The Influence of Differently Shaped Gold Nanoparticles Functionalized with NIPAM-Based Hydrogels on the Release of Cytochrome C

Here, we report the synthesis and functionalization of five different shapes of Au nanoparticles (NPs), namely nanorods, tetrahexahedral, bipyramids, nanomakura, and spheres with PEG and poly (N-isopropylacrylamide)-acrylic acid (pNIPAm-AAc) hydrogels. The anisotropic NPs are synthesized using seed-mediated growth in the presence of silver.
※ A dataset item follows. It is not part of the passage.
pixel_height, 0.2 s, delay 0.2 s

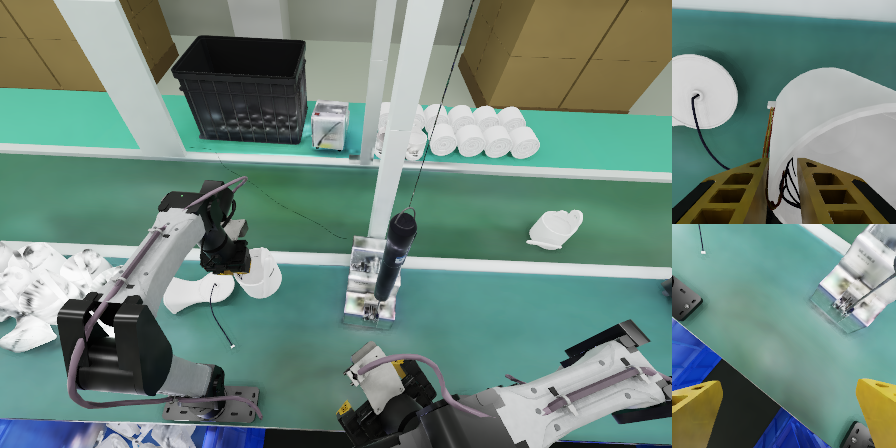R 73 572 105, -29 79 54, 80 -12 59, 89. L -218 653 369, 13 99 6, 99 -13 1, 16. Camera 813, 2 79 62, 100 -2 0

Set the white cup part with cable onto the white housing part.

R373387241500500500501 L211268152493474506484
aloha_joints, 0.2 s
The NPs have been characterized using Dynamic Light Scattering (DLS), zeta potential measurements, UV-Visible spectrophotometry (UV-Vis), and Scanning Transmission Electron Microscopy (S(T)EM). Cyt C was loaded into the PEG-hydrogel-coated AuNPs using a modified breathing-in method. Loading efficiencies (up to 80%), dependent on particle geometry, concentration, and hydrogel content, were obtained. Release experiments conducted at high temperature (40 °C) and acidic pH (3) showed higher release for larger sizes of PEG-hydrogel-coated AuNPs, with temporal transition from spherical to thin film release geometry. AuNP shape, size, number density, and hydrogel content are found to influence the loading as well as release kinetics of Cyt C from these systems.